With deep disillusionment, I dissent.
Hear what she’s saying. This court, led by John Roberts, is providing this president the ability to pursue “arbitrary power,” exactly what our founders sought to free Americans from in the creation of our Constitution.
As disturbing and, as Justice Jackson put it, deeply disillusioning as this is, I do take strength in the clarity of her dissent. It names the dilemma. It names the threat. It doesn’t need to name the man who has and will abuse such unfettered power.
Tomorrow is the first anniversary of the Supreme Court’s abominable immunity ruling. In that ruling, the Roberts-led majority chiefly worried that subjecting presidents to criminal prosecution for official acts while in office would would leave them “chilled from taking the ‘bold and unhesitating action’ required of an independent Executive.”
We are now witnessing that “bold and unhesitating action,” exacerbated by this immunity ruling. “Under our constitutional structure of separated powers,” Roberts himself wrote on behalf of the six-justice majority, “the nature of Presidential power entitles a former President to absolute immunity from criminal prosecution for actions within his conclusive and preclusive constitutional authority. And he is entitled to at least presumptive immunity from prosecution for all his official acts.”

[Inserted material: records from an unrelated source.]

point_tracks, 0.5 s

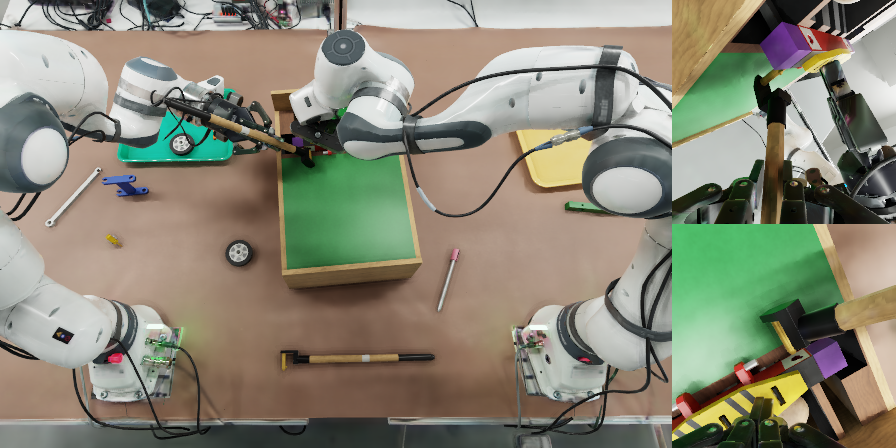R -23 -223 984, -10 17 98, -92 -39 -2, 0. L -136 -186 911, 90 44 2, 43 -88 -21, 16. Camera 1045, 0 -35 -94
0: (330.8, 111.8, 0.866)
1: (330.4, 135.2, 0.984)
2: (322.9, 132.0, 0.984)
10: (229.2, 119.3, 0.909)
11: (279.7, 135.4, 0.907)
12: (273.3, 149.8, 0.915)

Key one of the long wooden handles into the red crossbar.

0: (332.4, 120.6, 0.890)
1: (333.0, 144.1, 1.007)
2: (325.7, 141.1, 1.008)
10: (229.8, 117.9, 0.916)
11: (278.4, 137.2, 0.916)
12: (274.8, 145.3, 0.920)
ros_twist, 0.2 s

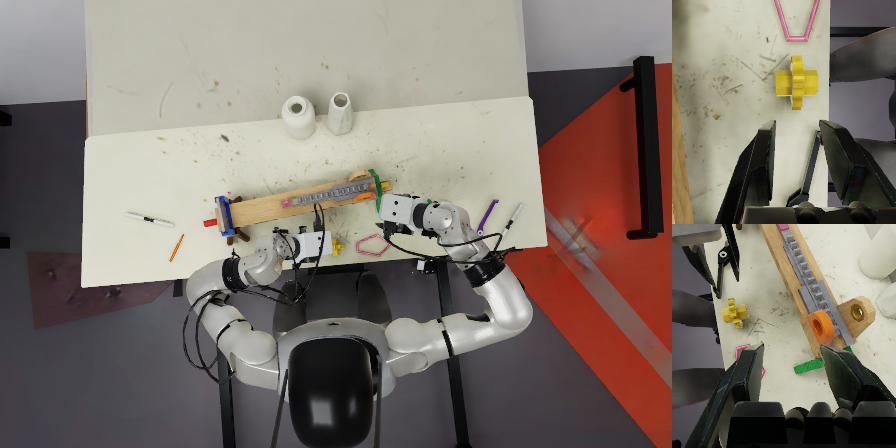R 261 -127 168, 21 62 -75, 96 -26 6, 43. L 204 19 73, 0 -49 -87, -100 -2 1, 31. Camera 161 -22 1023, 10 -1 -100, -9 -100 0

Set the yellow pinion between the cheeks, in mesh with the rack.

Let me leave you with Justice Sonia Sotomayor’s dissent a year ago. It was alarming to read her deep fear about what the court was unleashing—and her insights are more alarming now as we more fully comprehend the truth of her words. “The long-term consequences of today’s decision are stark,” she asserted, adding:
The Court effectively creates a law-free zone around the President, upsetting the status quo that has existed since the Founding. This new official-acts immunity now ‘lies about like a loaded weapon’ for any President that wishes to place his own interests, his own political survival, or his own financial gain, above the interests of the Nation.
That list could not be more accurate: his own interests, his own political survival, his own financial gain.

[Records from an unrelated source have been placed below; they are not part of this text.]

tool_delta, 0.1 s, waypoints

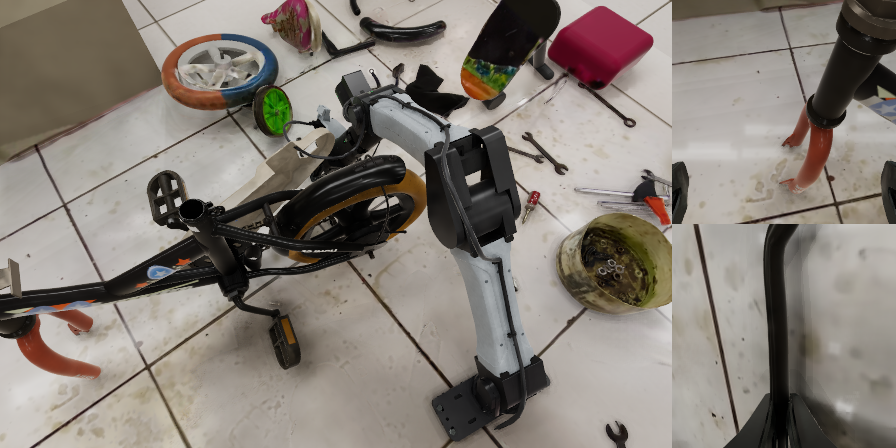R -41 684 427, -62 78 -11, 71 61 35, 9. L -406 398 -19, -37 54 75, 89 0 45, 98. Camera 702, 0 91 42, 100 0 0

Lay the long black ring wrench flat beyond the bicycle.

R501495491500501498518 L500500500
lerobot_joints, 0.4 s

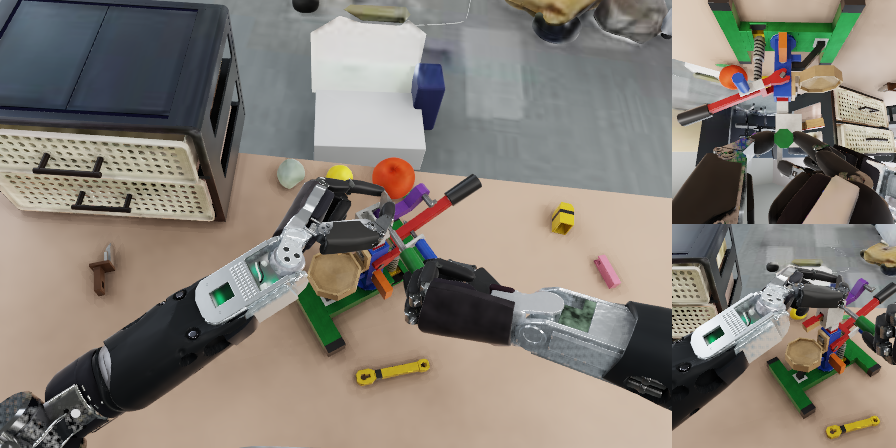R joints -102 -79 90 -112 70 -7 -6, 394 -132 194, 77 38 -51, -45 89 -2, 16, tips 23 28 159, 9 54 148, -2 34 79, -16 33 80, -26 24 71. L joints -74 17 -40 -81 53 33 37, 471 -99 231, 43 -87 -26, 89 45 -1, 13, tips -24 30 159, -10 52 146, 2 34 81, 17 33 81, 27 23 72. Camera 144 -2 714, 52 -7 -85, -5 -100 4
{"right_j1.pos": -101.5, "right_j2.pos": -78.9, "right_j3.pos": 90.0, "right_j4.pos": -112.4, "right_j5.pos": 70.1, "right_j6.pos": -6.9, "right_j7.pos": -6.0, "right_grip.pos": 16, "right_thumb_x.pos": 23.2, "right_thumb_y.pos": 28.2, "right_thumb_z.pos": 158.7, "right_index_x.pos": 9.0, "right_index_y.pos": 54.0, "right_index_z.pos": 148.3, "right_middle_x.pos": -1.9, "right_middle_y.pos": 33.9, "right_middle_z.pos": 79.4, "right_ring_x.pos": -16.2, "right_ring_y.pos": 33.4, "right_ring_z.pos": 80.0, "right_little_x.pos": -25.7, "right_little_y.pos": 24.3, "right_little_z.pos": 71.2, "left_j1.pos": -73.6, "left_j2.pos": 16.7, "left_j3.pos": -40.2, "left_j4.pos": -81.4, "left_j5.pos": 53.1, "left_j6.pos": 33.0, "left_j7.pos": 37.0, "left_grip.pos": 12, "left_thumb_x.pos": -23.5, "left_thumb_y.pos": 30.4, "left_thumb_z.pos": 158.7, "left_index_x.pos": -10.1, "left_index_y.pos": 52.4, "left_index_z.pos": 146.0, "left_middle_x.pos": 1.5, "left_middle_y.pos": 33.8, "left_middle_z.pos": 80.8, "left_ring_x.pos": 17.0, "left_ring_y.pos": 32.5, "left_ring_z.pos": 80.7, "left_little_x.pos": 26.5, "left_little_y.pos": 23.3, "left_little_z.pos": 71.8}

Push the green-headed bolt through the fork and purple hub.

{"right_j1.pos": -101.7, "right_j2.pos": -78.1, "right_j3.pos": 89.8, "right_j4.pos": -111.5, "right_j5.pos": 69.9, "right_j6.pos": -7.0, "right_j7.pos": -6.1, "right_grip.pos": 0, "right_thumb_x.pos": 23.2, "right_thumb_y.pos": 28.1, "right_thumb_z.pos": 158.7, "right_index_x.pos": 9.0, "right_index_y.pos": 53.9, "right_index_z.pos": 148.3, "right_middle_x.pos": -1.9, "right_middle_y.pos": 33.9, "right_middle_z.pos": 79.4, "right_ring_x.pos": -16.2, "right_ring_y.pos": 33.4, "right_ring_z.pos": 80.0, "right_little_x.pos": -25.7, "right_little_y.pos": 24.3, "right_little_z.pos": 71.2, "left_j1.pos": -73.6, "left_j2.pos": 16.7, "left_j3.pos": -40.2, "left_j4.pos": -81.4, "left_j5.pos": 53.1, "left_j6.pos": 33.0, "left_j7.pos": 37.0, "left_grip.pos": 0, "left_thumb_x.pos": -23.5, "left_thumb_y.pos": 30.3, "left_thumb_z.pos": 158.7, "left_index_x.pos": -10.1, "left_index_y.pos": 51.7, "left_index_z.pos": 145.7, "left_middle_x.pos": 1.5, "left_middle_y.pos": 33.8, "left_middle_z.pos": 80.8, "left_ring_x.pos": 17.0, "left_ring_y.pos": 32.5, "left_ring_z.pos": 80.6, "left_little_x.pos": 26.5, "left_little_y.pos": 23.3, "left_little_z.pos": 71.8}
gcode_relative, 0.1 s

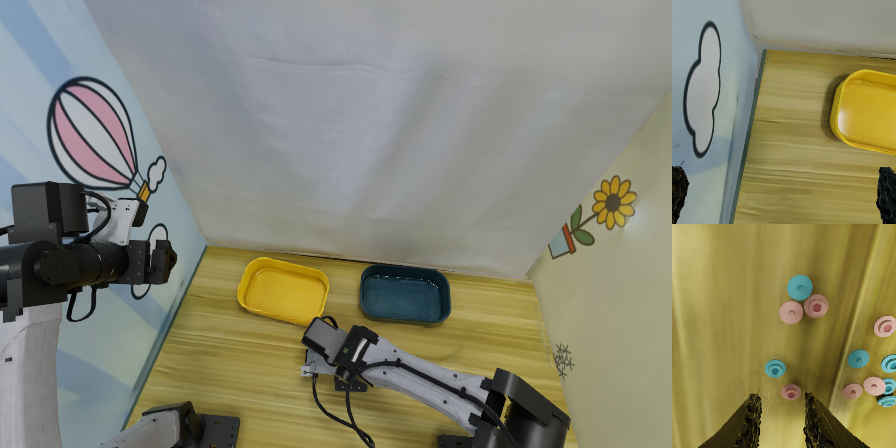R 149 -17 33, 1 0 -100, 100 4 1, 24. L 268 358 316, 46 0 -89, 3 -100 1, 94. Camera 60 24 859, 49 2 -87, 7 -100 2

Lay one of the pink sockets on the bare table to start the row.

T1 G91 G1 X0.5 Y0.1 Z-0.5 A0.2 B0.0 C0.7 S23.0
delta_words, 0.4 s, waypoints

Let the President violate the law, let him exploit the trappings of his office for personal gain, let him use his official power for evil ends. Because if he knew that he may one day face liability for breaking the law, he might not be as bold and fearless as we would like him to be. That is the majority’s message today…The relationship between the President and the people he serves has shifted irrevocably. In every use of official power, the President is now a king above the law.
Justice Sotomayor’s closer: “With fear for our democracy, I dissent.”
Yes, the relationship has shifted irrevocably. Yes, we have a White House occupant who thinks he’s a king above the law. Yes, this democracy-wrecking “loaded weapon” has allowed Donald Trump to violate the law and use his official power for evil ends.
As disturbing and disillusioning as this is, keep in mind that knowledge is power. Hold dear to what our founders sought—to eradicate the arbitrary power of a cruel despot—and recognize that we the people have greater collective power. He won’t succeed if the governed refuse to be ruled by a mad wannabe king who thinks he’s living in a monarchy.
Like Justices Jackson and Sotomayor, we must dissent.